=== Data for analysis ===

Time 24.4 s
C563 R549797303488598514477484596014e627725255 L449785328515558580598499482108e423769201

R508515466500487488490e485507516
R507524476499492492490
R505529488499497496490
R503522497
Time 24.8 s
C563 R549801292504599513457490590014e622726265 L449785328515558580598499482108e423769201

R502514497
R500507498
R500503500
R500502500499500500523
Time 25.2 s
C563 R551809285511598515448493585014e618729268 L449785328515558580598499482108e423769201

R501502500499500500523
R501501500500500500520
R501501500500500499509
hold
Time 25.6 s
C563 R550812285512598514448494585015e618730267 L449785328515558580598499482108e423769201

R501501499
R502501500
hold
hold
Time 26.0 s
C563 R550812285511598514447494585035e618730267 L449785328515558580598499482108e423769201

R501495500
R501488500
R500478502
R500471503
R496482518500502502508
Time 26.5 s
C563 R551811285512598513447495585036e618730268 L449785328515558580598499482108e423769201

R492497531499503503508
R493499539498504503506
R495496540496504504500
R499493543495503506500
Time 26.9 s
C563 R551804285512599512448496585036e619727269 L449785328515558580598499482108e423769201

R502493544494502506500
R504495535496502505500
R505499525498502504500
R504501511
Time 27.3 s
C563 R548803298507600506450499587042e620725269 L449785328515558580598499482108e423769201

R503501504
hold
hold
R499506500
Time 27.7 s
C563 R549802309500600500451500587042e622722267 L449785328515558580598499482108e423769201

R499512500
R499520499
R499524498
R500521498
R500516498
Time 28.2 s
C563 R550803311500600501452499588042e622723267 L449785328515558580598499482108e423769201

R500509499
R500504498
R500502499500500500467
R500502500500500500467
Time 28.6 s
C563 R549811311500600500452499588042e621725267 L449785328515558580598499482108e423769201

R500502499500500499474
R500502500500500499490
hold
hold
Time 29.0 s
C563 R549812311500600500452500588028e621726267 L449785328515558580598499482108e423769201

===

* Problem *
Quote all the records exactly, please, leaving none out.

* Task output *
Time 24.4 s
C563 R549797303488598514477484596014e627725255 L449785328515558580598499482108e423769201

R508515466500487488490e485507516
R507524476499492492490
R505529488499497496490
R503522497
Time 24.8 s
C563 R549801292504599513457490590014e622726265 L449785328515558580598499482108e423769201

R502514497
R500507498
R500503500
R500502500499500500523
Time 25.2 s
C563 R551809285511598515448493585014e618729268 L449785328515558580598499482108e423769201

R501502500499500500523
R501501500500500500520
R501501500500500499509
hold
Time 25.6 s
C563 R550812285512598514448494585015e618730267 L449785328515558580598499482108e423769201

R501501499
R502501500
hold
hold
Time 26.0 s
C563 R550812285511598514447494585035e618730267 L449785328515558580598499482108e423769201

R501495500
R501488500
R500478502
R500471503
R496482518500502502508
Time 26.5 s
C563 R551811285512598513447495585036e618730268 L449785328515558580598499482108e423769201

R492497531499503503508
R493499539498504503506
R495496540496504504500
R499493543495503506500
Time 26.9 s
C563 R551804285512599512448496585036e619727269 L449785328515558580598499482108e423769201

R502493544494502506500
R504495535496502505500
R505499525498502504500
R504501511
Time 27.3 s
C563 R548803298507600506450499587042e620725269 L449785328515558580598499482108e423769201

R503501504
hold
hold
R499506500
Time 27.7 s
C563 R549802309500600500451500587042e622722267 L449785328515558580598499482108e423769201

R499512500
R499520499
R499524498
R500521498
R500516498
Time 28.2 s
C563 R550803311500600501452499588042e622723267 L449785328515558580598499482108e423769201

R500509499
R500504498
R500502499500500500467
R500502500500500500467
Time 28.6 s
C563 R549811311500600500452499588042e621725267 L449785328515558580598499482108e423769201

R500502499500500499474
R500502500500500499490
hold
hold
Time 29.0 s
C563 R549812311500600500452500588028e621726267 L449785328515558580598499482108e423769201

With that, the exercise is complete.